Iman R. Abdulfattah, Doctoral candidate in Islamic Art and Archaeology at the University of Bonn

The grantee is well acquainted with the School of Mamluk Studies (SMS). It was created in 2014 to foster and promote a greater awareness of the Mamluk sultanate. As well as to provide junior and senior scholars with an annual forum where a comprehensive approach to Mamluk studies is encouraged.  Last year Iman had the opportunity to attend the second conference in Liege. She did not present a paper but she benefitted greatly from the interdisciplinary discussions on different disciplines of Mamluk studies. However one of the most obvious shortcomings of the conference was the lack of papers and discussions on the art and/or the architectural output of the Sultanate. Papers on the subject were certainly encouraged but were severely underrepresented. This weakness in the forum strongly encouraged Iman to put forward a proposal for next year’s forum about Malmuk patronage.

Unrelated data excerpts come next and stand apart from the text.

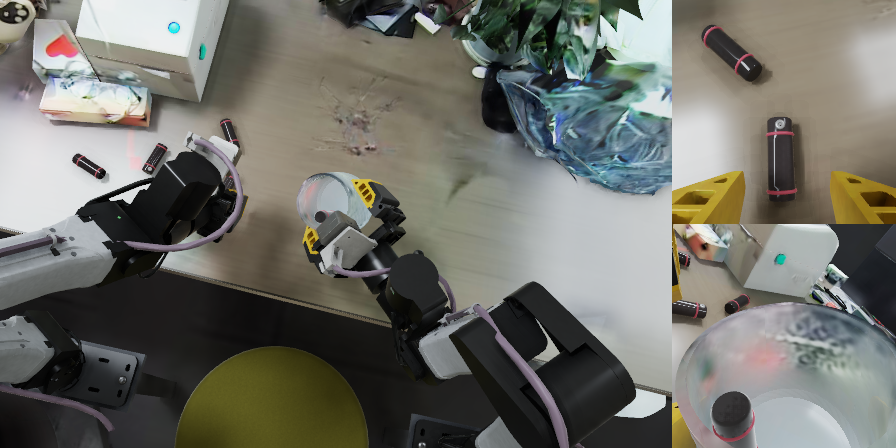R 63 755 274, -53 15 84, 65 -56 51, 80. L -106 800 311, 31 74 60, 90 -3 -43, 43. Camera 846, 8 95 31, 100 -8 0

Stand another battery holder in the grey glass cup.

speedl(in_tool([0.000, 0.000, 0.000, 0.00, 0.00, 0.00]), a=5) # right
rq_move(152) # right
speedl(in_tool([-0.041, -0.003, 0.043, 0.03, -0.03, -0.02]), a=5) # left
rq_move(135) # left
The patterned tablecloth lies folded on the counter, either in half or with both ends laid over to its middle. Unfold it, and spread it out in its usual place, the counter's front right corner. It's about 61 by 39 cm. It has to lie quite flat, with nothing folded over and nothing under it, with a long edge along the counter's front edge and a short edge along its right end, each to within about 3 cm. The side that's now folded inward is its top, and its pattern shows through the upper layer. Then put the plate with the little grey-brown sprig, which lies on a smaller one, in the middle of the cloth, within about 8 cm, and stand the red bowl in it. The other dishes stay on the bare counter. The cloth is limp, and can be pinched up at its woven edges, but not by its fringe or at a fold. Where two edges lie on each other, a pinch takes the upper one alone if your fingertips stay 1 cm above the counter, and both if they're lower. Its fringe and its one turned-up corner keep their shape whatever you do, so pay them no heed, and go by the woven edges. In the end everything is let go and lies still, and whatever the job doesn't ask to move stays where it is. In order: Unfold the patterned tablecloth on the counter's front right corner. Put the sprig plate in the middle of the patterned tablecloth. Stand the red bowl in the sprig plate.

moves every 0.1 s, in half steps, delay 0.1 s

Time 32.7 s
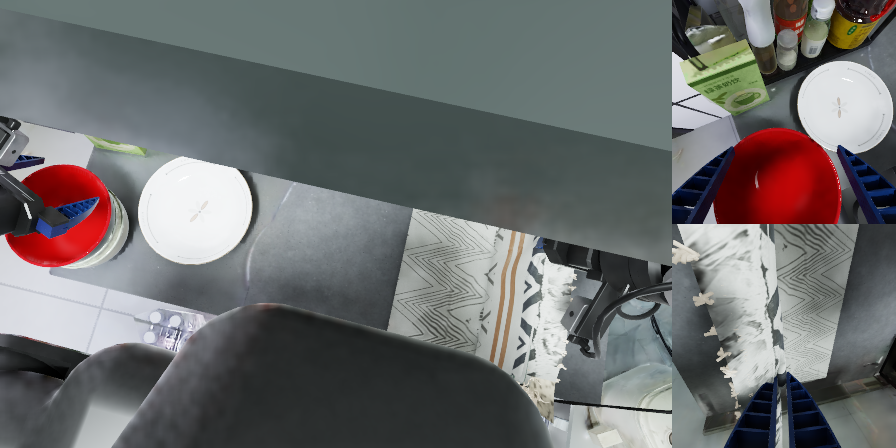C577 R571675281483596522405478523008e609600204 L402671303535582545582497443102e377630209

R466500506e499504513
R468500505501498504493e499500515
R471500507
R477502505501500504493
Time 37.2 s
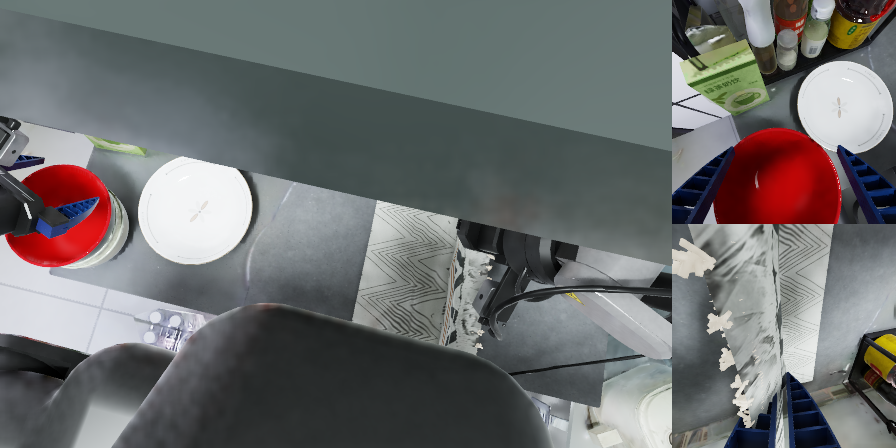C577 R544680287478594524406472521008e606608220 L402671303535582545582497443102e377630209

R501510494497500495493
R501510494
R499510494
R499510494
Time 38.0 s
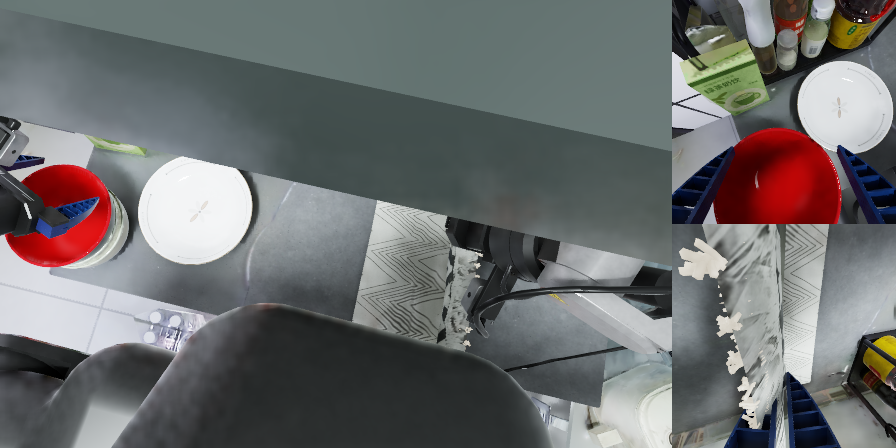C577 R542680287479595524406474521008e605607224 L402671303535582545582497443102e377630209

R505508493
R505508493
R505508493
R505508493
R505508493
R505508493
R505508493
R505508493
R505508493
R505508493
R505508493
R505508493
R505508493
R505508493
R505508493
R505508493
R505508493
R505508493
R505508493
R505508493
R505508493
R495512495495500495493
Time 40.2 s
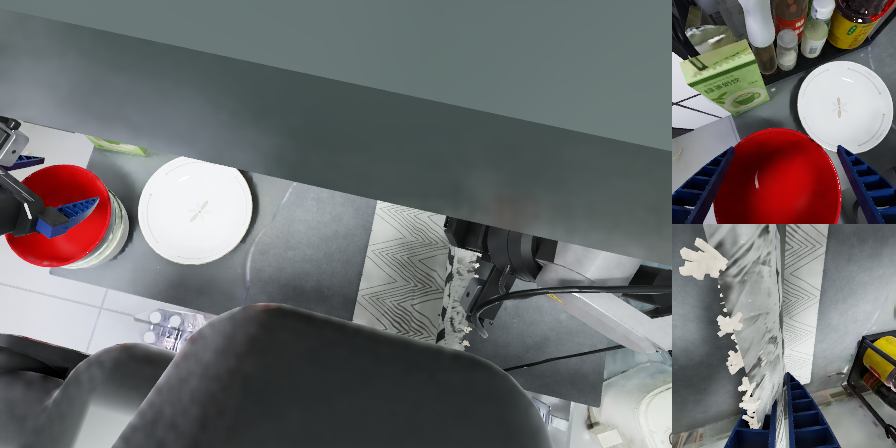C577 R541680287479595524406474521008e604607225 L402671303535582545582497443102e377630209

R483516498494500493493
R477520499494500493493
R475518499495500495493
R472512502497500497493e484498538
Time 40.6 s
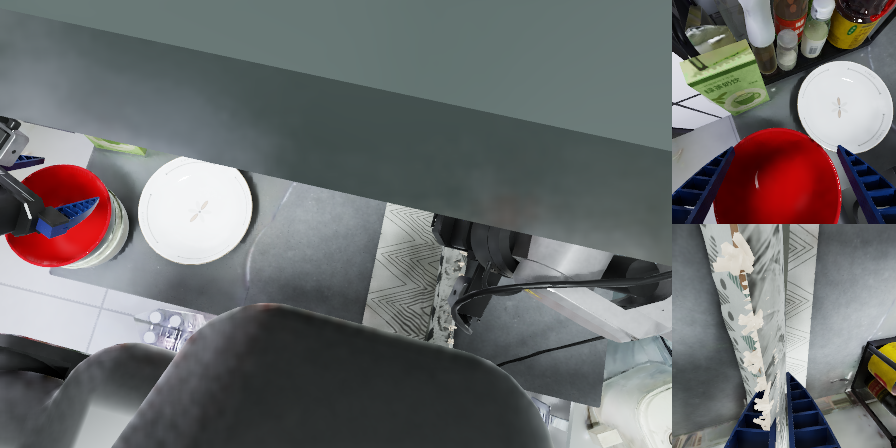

The Barakat trust greatly helped her by enabling her to attend the third conference as an audience member, and also as the organiser and speaker in a four paper entitled “Mamluk Patronage : An Expansion of a Traditional Concept”. The panel was devoted to understanding some of the different practices of architectural patronage that existed in Mamluk Cairo.

This topic tied in nicely to her dissertation project on the funerary complex of Sulran al- Mansur Qalawun (683/1284-1285) which was supervised by Alam al-Din Sanjar al-Shuja (d.693/1294), an ambitious amir in Cairo known for his architectural and decorative ingenuity. His patronage will be dicussed heavily in her dissertation in the very context of his patronage of architecture and the political circumstances under which the complex was built.

At the conference however her discussion was a little bit different and more nuanced. She framed her paper around the possibility that al-Shuja should be interpreted as being more than just a great manager of building projects and the supervisory of one of the most important monuments of the Mamluk period. She was able to construct a detailed narrative and specific examples of his precise involvement in the actual construction process of the complex.


At the end of the conference it was encouraged that all participants write up their papers as articles to be submitted for peer review and consideration for publication in an upcoming issue of Mamluk Studies Review.


I will be giving a revised, much more expanded version of the same paper in September at the American Research Center in Egypt (ARCE). There are several advantages to doing this: it would be beneficial to see how a more specific Cairo audience responds to my presentation, besides using
this opportunity to work out a better transition that might facilitate the general issue of the concept of patronage. Finally, I am also pleased to report that the Fourth Conference will be held in Beirut in May 2017, for which I plan on organizing another panel.

The increased presence of scholars working on material culture and/or the built environment is a step in the right direction, as specialists working in these fields should always be part of an included in broader conversations.